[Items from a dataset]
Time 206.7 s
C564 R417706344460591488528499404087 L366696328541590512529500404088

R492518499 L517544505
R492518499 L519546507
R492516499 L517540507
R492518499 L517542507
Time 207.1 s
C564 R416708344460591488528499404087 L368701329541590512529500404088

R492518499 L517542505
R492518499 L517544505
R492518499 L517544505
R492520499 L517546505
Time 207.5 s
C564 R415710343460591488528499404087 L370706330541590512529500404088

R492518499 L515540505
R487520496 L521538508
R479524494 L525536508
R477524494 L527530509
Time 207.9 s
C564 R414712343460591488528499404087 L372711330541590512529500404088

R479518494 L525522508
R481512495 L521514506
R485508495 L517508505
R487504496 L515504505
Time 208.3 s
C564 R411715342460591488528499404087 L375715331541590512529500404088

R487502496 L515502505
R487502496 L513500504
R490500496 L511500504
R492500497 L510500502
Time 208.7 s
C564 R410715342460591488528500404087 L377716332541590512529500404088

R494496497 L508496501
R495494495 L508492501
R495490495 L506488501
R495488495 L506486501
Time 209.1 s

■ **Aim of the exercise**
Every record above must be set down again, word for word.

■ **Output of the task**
Time 206.7 s
C564 R417706344460591488528499404087 L366696328541590512529500404088

R492518499 L517544505
R492518499 L519546507
R492516499 L517540507
R492518499 L517542507
Time 207.1 s
C564 R416708344460591488528499404087 L368701329541590512529500404088

R492518499 L517542505
R492518499 L517544505
R492518499 L517544505
R492520499 L517546505
Time 207.5 s
C564 R415710343460591488528499404087 L370706330541590512529500404088

R492518499 L515540505
R487520496 L521538508
R479524494 L525536508
R477524494 L527530509
Time 207.9 s
C564 R414712343460591488528499404087 L372711330541590512529500404088

R479518494 L525522508
R481512495 L521514506
R485508495 L517508505
R487504496 L515504505
Time 208.3 s
C564 R411715342460591488528499404087 L375715331541590512529500404088

R487502496 L515502505
R487502496 L513500504
R490500496 L511500504
R492500497 L510500502
Time 208.7 s
C564 R410715342460591488528500404087 L377716332541590512529500404088

R494496497 L508496501
R495494495 L508492501
R495490495 L506488501
R495488495 L506486501
Time 209.1 s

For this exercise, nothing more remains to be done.